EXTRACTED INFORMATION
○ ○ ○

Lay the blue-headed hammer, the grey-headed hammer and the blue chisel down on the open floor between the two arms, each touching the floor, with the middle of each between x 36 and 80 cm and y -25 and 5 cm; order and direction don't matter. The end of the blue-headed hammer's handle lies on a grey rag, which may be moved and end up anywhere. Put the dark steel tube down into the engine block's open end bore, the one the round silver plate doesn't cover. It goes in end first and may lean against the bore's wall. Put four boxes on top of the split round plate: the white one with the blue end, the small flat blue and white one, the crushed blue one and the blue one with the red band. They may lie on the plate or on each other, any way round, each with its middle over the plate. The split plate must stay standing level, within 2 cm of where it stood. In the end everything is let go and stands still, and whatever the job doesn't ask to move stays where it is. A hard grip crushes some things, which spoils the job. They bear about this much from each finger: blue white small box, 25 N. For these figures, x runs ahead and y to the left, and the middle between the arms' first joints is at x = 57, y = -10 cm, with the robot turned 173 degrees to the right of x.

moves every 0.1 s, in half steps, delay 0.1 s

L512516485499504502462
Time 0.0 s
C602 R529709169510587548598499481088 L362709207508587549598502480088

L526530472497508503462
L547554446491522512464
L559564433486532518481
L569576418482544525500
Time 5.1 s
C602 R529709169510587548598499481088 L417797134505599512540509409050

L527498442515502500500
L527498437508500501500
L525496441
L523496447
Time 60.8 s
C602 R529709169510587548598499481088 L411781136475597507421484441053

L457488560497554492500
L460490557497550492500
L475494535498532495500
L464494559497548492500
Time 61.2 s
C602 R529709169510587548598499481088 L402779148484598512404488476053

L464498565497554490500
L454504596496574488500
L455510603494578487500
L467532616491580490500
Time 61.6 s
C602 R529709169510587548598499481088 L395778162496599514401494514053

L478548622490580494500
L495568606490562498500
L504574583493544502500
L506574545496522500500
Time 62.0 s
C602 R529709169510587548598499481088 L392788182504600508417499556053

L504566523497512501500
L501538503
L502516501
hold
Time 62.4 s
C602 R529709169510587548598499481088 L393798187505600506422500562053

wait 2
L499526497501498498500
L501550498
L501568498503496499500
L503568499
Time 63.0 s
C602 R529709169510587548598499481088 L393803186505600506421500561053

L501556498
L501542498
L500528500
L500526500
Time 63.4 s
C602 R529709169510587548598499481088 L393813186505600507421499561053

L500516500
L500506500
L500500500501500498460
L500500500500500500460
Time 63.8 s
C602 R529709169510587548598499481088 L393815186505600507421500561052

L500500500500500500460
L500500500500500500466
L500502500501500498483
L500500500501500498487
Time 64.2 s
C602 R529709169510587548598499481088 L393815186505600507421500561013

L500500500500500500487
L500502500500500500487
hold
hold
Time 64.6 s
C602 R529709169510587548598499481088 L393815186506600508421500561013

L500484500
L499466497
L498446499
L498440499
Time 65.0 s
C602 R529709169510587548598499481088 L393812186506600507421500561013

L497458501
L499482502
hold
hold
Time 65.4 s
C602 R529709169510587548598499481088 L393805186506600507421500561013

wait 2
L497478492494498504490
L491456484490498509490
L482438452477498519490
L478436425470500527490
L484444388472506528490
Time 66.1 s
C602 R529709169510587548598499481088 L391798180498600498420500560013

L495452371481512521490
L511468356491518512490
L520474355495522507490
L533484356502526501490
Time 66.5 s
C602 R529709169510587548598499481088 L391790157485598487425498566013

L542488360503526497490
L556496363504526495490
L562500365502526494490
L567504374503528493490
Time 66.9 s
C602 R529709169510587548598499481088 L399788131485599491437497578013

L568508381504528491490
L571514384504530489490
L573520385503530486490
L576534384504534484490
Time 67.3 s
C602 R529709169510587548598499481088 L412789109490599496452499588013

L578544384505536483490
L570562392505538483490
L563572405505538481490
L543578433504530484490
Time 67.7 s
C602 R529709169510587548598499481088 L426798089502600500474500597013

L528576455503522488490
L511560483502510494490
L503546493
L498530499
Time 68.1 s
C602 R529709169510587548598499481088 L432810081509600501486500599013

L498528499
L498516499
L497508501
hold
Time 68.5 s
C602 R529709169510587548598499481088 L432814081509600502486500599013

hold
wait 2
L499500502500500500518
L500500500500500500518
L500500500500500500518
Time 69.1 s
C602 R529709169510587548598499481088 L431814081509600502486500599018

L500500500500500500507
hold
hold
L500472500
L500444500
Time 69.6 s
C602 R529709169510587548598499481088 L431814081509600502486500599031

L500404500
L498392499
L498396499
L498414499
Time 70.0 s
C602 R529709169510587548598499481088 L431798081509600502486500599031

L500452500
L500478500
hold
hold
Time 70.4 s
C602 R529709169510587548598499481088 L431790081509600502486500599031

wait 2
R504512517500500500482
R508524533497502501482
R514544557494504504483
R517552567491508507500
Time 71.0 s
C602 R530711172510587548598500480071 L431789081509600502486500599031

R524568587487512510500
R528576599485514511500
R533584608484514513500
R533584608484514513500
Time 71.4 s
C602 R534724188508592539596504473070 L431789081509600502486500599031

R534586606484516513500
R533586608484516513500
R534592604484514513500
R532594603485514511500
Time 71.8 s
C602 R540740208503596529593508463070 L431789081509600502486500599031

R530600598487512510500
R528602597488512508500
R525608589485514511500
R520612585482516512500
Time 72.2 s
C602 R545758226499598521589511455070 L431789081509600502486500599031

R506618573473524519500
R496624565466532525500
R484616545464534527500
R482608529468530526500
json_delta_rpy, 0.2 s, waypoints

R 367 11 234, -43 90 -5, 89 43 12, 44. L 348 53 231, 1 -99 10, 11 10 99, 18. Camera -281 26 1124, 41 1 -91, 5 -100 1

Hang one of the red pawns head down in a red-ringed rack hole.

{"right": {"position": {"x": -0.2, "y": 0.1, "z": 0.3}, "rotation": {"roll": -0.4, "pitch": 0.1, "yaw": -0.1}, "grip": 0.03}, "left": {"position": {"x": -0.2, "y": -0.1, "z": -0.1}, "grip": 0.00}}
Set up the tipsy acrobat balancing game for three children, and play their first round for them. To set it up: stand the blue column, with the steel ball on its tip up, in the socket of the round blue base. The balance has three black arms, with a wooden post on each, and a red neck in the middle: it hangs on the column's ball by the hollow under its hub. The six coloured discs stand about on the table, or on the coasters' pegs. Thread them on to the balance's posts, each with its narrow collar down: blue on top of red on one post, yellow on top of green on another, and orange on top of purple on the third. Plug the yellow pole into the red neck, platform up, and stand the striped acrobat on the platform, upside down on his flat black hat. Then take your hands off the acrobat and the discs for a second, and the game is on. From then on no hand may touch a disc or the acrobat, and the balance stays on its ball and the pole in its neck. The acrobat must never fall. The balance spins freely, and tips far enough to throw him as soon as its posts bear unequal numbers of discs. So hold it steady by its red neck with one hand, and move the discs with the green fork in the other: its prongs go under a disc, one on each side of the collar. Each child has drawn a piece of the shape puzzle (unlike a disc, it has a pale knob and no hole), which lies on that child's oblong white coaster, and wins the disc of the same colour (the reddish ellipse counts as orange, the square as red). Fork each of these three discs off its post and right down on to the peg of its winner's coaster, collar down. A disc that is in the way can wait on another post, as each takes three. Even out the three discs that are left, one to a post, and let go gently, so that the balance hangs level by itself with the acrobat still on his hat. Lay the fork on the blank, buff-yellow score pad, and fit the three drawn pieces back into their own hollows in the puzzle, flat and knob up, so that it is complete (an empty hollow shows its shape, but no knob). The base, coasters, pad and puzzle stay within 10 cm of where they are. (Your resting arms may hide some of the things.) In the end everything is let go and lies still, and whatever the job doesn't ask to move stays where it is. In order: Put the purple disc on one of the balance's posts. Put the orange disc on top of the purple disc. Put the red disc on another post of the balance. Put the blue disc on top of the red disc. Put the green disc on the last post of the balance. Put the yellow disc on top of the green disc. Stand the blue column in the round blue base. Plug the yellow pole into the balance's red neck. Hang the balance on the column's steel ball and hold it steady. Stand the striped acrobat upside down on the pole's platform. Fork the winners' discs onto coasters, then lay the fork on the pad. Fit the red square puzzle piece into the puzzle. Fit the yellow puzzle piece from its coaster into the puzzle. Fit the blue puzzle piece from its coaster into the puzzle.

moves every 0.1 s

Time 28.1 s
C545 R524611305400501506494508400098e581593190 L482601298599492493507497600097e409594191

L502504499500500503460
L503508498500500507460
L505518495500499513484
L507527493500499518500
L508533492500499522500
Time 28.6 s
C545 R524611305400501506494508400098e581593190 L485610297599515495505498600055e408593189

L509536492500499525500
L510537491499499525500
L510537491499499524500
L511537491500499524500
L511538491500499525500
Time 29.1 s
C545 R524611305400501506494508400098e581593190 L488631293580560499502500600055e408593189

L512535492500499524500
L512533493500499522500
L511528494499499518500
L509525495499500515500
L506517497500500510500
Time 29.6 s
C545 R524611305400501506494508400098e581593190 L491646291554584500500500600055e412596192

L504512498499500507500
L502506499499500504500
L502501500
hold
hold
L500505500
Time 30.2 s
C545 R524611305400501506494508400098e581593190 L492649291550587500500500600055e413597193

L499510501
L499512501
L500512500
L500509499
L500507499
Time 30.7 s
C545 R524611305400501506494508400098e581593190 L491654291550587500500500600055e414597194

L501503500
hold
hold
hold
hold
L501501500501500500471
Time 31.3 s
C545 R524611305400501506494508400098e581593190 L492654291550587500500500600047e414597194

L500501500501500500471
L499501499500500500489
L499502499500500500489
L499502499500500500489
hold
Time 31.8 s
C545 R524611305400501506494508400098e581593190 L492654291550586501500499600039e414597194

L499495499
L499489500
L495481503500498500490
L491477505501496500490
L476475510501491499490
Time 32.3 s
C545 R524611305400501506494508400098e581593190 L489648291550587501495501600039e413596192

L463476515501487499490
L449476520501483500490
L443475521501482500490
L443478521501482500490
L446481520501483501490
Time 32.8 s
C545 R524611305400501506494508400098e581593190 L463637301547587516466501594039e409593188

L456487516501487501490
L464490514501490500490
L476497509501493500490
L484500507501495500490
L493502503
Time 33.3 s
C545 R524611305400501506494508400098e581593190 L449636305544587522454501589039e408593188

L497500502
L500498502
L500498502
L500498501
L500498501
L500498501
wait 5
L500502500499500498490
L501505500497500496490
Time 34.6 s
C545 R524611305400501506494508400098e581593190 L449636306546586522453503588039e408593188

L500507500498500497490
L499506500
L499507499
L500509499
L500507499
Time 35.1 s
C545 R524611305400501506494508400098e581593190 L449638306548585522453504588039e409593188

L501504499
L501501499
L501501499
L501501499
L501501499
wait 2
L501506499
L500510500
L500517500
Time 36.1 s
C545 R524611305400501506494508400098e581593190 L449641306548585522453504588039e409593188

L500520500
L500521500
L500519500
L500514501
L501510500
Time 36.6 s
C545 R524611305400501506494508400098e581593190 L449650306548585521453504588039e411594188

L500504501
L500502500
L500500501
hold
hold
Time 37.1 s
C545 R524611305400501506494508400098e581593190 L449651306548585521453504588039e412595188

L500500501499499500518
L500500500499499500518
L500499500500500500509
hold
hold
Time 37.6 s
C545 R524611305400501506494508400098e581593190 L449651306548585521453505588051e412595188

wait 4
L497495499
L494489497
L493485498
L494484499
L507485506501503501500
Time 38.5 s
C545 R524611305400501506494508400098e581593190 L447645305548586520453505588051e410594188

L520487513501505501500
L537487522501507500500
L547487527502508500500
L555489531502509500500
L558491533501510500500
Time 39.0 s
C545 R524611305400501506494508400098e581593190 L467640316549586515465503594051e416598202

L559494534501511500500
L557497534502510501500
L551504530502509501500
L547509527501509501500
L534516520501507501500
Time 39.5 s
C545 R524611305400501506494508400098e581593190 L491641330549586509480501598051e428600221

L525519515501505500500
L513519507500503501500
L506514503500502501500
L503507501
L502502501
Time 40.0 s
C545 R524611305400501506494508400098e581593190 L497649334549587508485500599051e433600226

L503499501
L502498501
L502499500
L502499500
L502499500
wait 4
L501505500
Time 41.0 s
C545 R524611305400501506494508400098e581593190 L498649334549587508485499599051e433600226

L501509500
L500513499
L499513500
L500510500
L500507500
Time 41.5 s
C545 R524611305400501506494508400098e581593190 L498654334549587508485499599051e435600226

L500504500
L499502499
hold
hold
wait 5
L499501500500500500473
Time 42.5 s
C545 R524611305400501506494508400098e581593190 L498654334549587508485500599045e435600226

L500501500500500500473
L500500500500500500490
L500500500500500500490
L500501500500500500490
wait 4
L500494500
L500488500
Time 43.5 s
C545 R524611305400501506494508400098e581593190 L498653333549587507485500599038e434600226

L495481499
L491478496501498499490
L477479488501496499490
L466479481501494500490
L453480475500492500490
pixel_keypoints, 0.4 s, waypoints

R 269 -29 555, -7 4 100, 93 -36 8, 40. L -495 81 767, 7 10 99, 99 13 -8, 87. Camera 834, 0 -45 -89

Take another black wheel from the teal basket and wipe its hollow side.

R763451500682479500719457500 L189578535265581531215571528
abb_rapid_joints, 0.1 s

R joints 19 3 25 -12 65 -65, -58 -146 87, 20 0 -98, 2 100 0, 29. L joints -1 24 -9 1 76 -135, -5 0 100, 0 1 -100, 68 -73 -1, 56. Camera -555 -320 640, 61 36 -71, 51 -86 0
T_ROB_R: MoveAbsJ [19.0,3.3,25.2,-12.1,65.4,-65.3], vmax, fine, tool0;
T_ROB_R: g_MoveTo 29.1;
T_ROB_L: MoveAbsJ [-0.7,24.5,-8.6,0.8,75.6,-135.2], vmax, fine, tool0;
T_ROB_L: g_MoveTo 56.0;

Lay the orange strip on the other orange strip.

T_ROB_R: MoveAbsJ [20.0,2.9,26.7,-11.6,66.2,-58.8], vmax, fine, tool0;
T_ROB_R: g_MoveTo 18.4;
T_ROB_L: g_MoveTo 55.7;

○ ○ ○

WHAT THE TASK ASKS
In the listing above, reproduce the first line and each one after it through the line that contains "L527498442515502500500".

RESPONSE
Lay the blue-headed hammer, the grey-headed hammer and the blue chisel down on the open floor between the two arms, each touching the floor, with the middle of each between x 36 and 80 cm and y -25 and 5 cm; order and direction don't matter. The end of the blue-headed hammer's handle lies on a grey rag, which may be moved and end up anywhere. Put the dark steel tube down into the engine block's open end bore, the one the round silver plate doesn't cover. It goes in end first and may lean against the bore's wall. Put four boxes on top of the split round plate: the white one with the blue end, the small flat blue and white one, the crushed blue one and the blue one with the red band. They may lie on the plate or on each other, any way round, each with its middle over the plate. The split plate must stay standing level, within 2 cm of where it stood. In the end everything is let go and stands still, and whatever the job doesn't ask to move stays where it is. A hard grip crushes some things, which spoils the job. They bear about this much from each finger: blue white small box, 25 N. For these figures, x runs ahead and y to the left, and the middle between the arms' first joints is at x = 57, y = -10 cm, with the robot turned 173 degrees to the right of x.

moves every 0.1 s, in half steps, delay 0.1 s

L512516485499504502462
Time 0.0 s
C602 R529709169510587548598499481088 L362709207508587549598502480088

L526530472497508503462
L547554446491522512464
L559564433486532518481
L569576418482544525500
Time 5.1 s
C602 R529709169510587548598499481088 L417797134505599512540509409050

L527498442515502500500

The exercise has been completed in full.